There was no problem getting a seat on the plane and I had my choice of luxury hotels to choose from.  The direction to wear a mask was a bit difficult but having the bottom half of my face covered took years off my age and that could only be a good thing.  I was starting to become more than a little excited by my projected holiday.

 I had a good flight, the crew were attentive and didn’t object to the few beers I enjoyed.  As the plane came into land, I felt just a little under the weather but I put that down to Altitude Sickness.  I had been reading about Edmund Hillary on Mt Everest and he had suffered from Altitude Sickness and I had been a lot higher than him.  That little stumble on the steps down from the plane meant nothing. 
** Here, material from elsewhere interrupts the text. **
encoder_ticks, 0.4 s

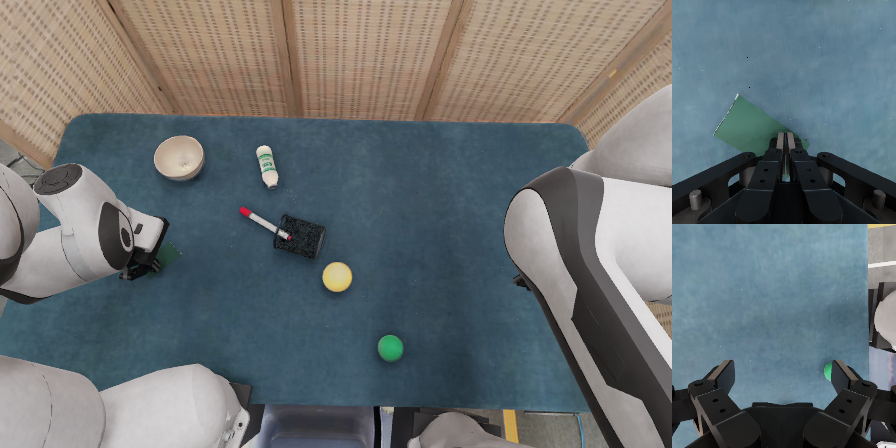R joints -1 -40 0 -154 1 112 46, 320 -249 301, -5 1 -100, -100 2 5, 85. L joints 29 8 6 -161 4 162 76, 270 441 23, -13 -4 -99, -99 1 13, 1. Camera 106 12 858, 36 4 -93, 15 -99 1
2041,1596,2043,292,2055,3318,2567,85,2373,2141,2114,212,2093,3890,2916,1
I had another beer, and a little something stronger, while I was waiting for my luggage to come around the carousel and stood patiently outside for a taxi.  I couldn’t wait to get to my luxury hotel and start to enjoy my change of scene.

The façade of the hotel was Queensland glitzy.  I had stayed in good hotels in other cities in the world but Brisbane hotels had a touch of Las Vegas about them that I hadn’t experienced elsewhere (except in Las Vegas, of course.) I stifled a little giggle.  It wouldn’t do to let people think that I was slightly drunk, and maybe it wasn’t such a good idea to have had a few beers on top of my anti-depressants.
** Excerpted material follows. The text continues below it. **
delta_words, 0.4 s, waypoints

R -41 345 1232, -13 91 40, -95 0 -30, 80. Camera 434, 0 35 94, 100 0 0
The young woman behind the reception desk said, frostily, “I’m sorry, sir. I can’t process your booking at the moment.  If you would take a seat, I’ll speak to my manager and he will be with you shortly.”

I couldn’t believe it, but sat down to hear the reason why I couldn’t book in.  An officious-looking middle-aged man came over to me and told me that the hotel’s policy was that they would not register any customers who were clearly intoxicated.

“Intoxicated?”  I bellowed.  Perhaps I should have kept my voice down because the next thing I know a couple of policemen had taken me by the arms and were hustling me out the door and into a police wagon.  So, now I am sitting on this hard bench in a Brisbane Police Station waiting to hear whether I will be charged with Disturbing the Peace.  And, I’m sure this is not the change of scene my precious doctor was talking about.